Sunday, June 30, 2013

Johannes Carl Muenck, a.k.a. "John Monk", in Hammond, New York

I just thought I’d add one more family history road trip related post. On the first day of our trip, I noticed as we were driving through upstate New York that we were passing through the town of Hammond, where I recalled that my four times great grandfather Johannes Carl Muenck, known at that time as John Monk, had lived. It appears that John Monk, who fought in the Revolutionary War on the American side, was likely one and the same as Johannes Carl Muenck, a German who had originally come to America as a “Hessian” soldier to fight on the side of the British. He apparently switched sides, which seemed to happen with some regularity once the German soliders were apprised of real intentions of the British, i.e. not to help the colonists, but to suppress their revolution. As I have said before, the Monk family on my tree is quite complex, and I hope to devote more time to researching and unravelling it.

On the way back home, as we were again passing through Hammond, my sister noticed the Hammond Historical Society, and that it was open. We had often encountered museums and sites which were closed on the days we visited, so we felt we should take this opportunity and make one last visit. We were warmly greeted by Donna Demick, the Town Historian, who gave us a tour of the museum and the Civil War era stone house. (See I took some time to ascertain when John Monk had lived in Hammond, utilizing the Ancestry app on my iPad, and it appeared that it was at most two years, i.e. from 1825 when he appeared on the New York State Census as living in Oppenheim, New York, and 1827, the year he moved from Hammond to Watertown, New York.

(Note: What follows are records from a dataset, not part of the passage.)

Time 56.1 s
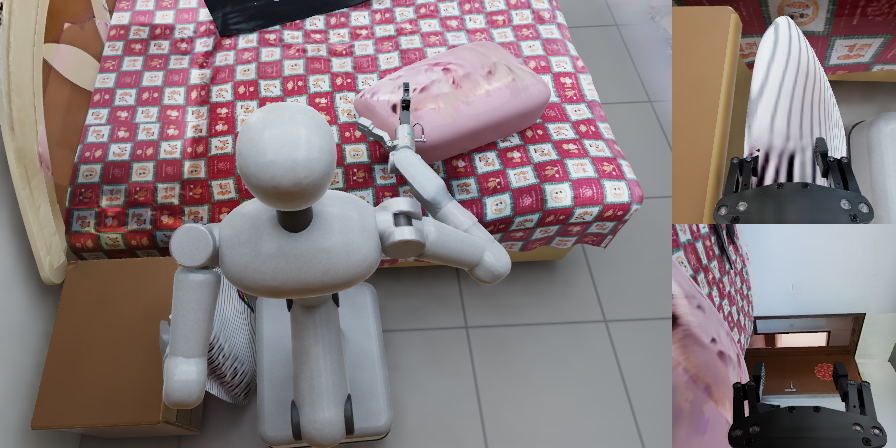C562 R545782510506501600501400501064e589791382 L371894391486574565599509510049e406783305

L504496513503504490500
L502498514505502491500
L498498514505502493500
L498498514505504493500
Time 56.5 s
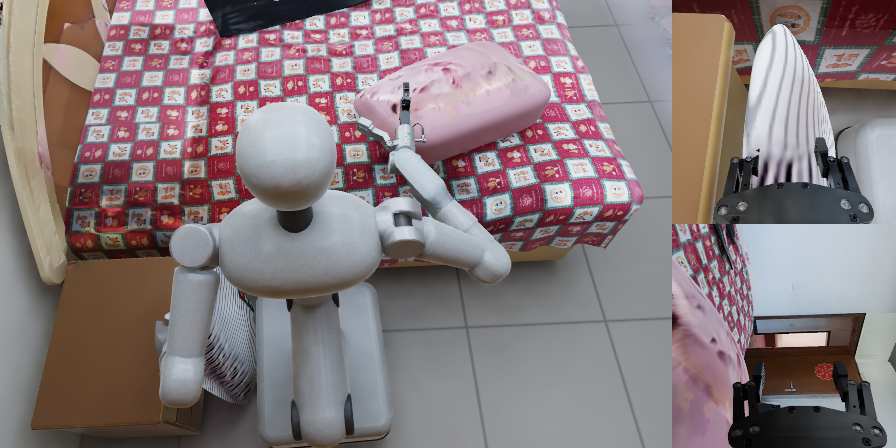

Donna checked but could find no record of John, particularly as he had only lived there briefly, and was not born and didn’t die there. The only record I had was from a letter in his Revolutionary War Pension file stating that he had moved from Hammond in 1827. This turned out to be the year the town was incorporated.

Hammond Stone House Interior
(photographed by Sherry)
Loom in Stone House Attick
(photographed by Sherry)
Exterior of Stone House
(Photographed by Sherry)

It was nevertheless a pleasure to visit the museum and the stone house, as we were able to see a typical Civil War era house in Northern New York, where so many of our ancestors lived at that time. We were also shown household articles, books, photos, toys, and clothing of various eras. Donna allowed us, including my two-year-old niece, to touch these items and to explore to our hearts’ content. She even modelled some of the old clothes for us. Thank you, Donna, for sharing your hospitality and joy in your town’s past. Again, I am feeling so indebted to historical societies everywhere for their diligence in preserving and sharing the world’s heritage, which is so easily lost.